Like all the other new retail banking entrants, Starling is playing a long game. There’s still a lot of work to be done before it comes to market. In addition to the banking licence, it is building IT systems in-house from scratch (“we are buying a number of commodity services and packages and then building a core banking layer that links it all together.”) There’s funding to be sorted. “FinTech attracted $12 billion of investment in 2014, up from $4 billion the year before, according to a recent Economist article. London now has a vibrant VC community focussed on FinTech where both the banking, technology and start-ups skills come together. There are now numerous funds chasing a limited number of viable businesses and Starling has had numerous offers and is now raising its next round of finance for regulatory capital. London is the place to be if you want to start a bank.”

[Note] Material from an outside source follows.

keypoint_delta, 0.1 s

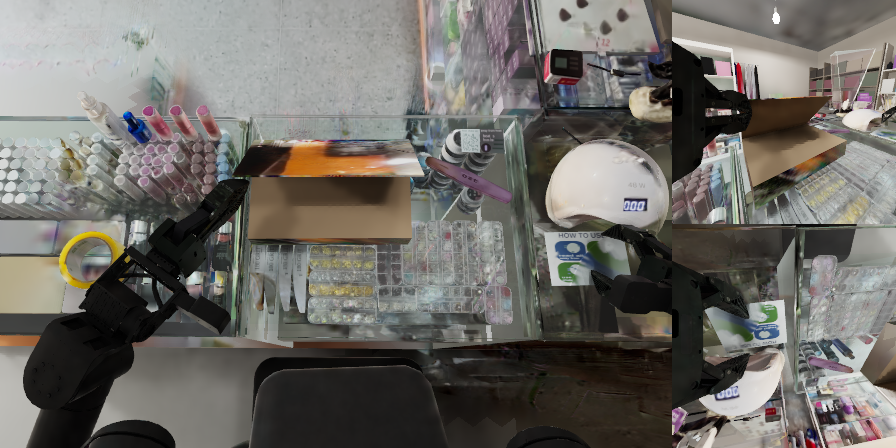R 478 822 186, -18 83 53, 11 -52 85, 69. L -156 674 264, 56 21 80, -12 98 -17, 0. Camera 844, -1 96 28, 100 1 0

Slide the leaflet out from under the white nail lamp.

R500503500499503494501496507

And once it gets the greenlight it will enter a market dominated by FIs who are burdened with legacy issues but also boast deep pockets and a high level of brand awareness and long standing customers. People are, when it comes down to it, conservative with their money. Change might well be in the air, but the Big Four will take some shifting and will inevitably fight the fire in the young upstarts’ bellies with fire of their own. Perhaps unsurprisingly, given her incumbents background, Boden doesn’t think that there will be wholesale disruption as has been the case in other sectors. Omnichannel calls for banks to act as disruptors and reinvent themselves, creating a bank within a bank, for example, a new brand free from legacy, technology and culture issues. As someone who has been on both sides of the fence, she feels that many of them, although not all, are up to the challenge.

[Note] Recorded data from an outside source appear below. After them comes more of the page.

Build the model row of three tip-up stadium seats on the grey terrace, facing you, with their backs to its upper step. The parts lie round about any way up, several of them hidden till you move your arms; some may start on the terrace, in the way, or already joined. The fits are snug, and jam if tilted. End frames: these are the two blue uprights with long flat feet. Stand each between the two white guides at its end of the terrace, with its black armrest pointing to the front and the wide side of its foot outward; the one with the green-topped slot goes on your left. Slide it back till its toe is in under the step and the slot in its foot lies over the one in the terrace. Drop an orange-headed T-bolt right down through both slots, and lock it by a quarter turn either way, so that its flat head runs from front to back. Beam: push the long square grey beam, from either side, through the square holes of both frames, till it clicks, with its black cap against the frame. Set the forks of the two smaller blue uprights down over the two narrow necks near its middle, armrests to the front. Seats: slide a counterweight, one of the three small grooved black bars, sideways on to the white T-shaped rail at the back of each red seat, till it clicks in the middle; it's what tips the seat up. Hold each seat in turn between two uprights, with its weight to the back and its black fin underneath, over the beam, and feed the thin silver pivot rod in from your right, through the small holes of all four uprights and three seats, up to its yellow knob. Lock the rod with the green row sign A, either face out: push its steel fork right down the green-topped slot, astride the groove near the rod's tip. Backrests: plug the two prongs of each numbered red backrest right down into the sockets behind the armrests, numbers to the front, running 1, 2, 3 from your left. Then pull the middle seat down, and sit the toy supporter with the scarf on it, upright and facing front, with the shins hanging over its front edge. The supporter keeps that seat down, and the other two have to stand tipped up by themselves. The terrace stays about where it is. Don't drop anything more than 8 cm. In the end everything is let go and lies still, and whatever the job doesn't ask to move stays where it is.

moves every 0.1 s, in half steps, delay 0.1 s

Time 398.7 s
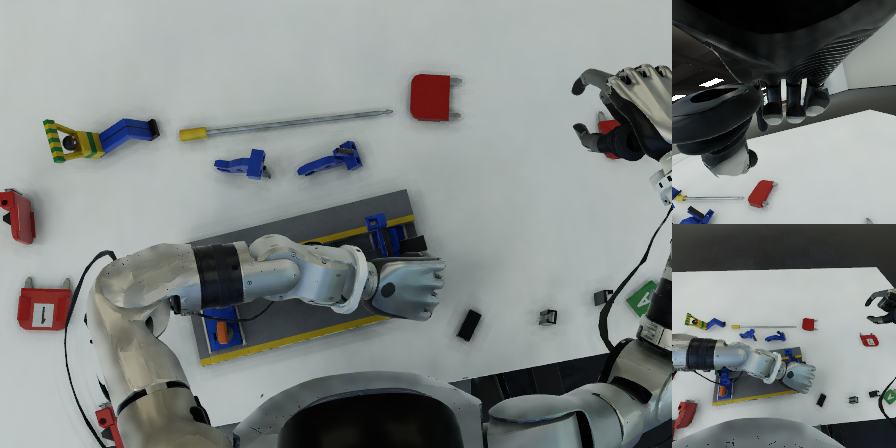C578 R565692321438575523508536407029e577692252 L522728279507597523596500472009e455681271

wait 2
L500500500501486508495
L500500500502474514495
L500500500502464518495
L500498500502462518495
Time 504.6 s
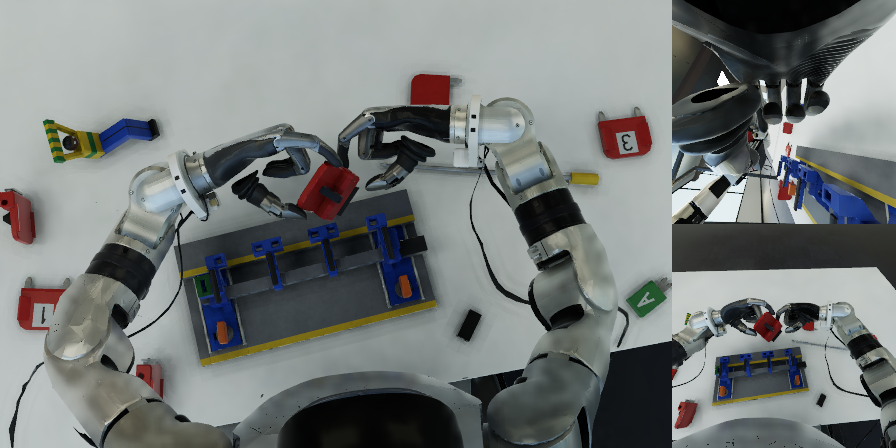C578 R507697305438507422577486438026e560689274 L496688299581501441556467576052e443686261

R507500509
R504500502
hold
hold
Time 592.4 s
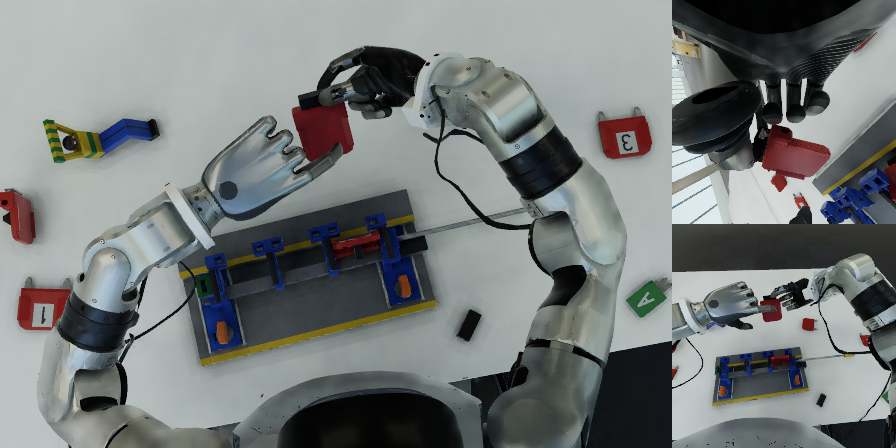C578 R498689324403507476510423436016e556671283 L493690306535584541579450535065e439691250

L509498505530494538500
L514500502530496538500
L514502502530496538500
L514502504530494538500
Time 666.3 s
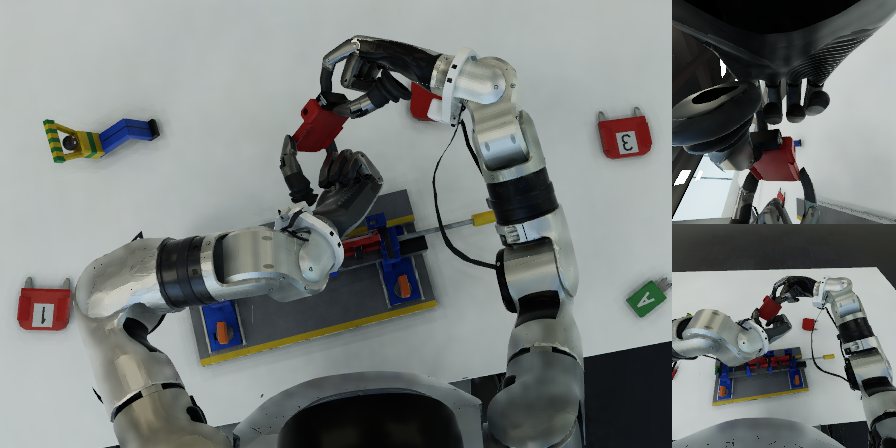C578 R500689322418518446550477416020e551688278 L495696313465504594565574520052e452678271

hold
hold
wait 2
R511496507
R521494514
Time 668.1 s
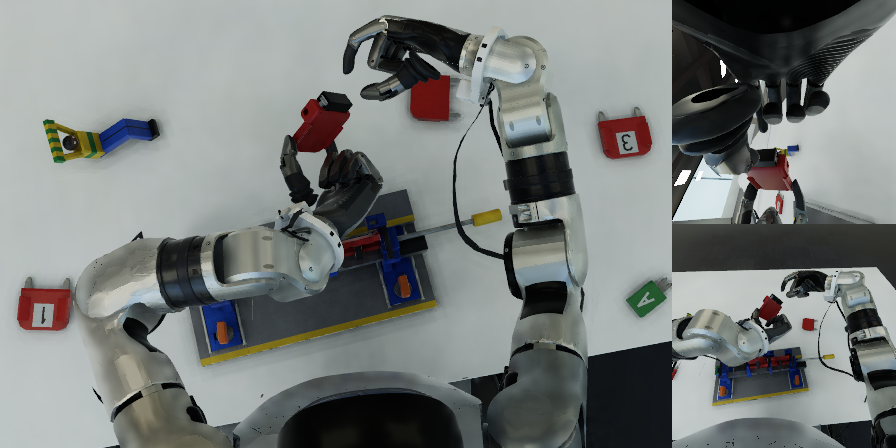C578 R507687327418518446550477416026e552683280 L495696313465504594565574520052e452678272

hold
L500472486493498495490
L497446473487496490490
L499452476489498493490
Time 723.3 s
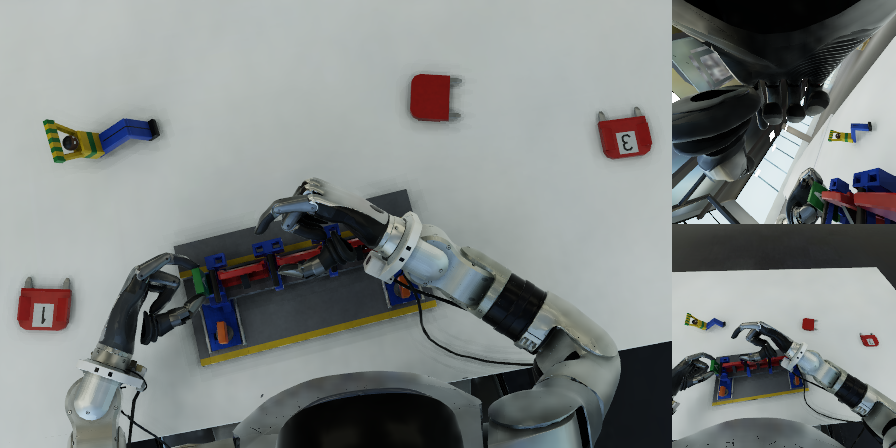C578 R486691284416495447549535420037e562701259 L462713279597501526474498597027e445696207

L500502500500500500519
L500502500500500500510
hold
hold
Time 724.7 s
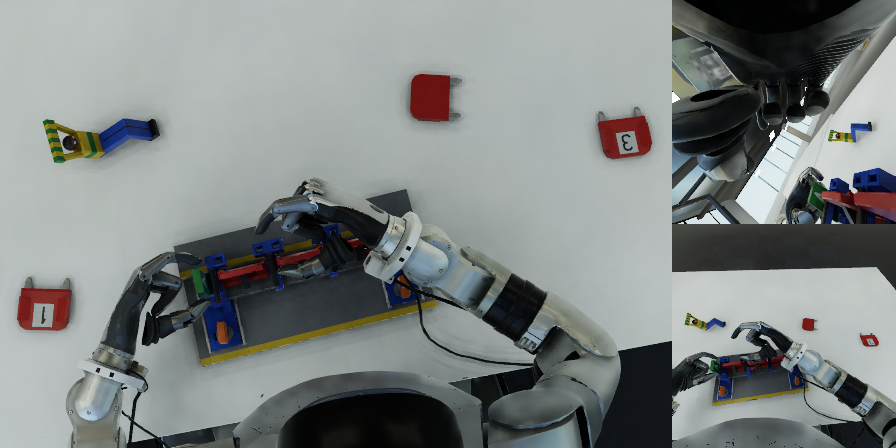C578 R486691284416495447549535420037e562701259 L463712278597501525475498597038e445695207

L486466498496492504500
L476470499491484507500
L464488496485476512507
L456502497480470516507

“Banks have great people but technology and change in large banks is very challenging. With my 30 years’ experience in banking technology, I know that it is not because of lack of dedication or effort. The legacy of thousands of systems and processes, combined with a mountain of regulatory change, means that innovation is difficult. Setting up a committee, an innovation centre or an incubator just does not make enough of an impact. Some of the banks today will survive stronger and fitter but some will disappear as customers vote for new offerings more aligned to their way of life,” she argues.
As for Starling, what is her vision of where it will be five years from now? “Our typical customers will be graduates from university trying to make ends meet, couples just moving into their first rented flat and the 30 year olds saving up for a mortgage,” Boden says. “Customer driven and technology enabled. The bank for the digital age. That’s what we are really aiming to become.”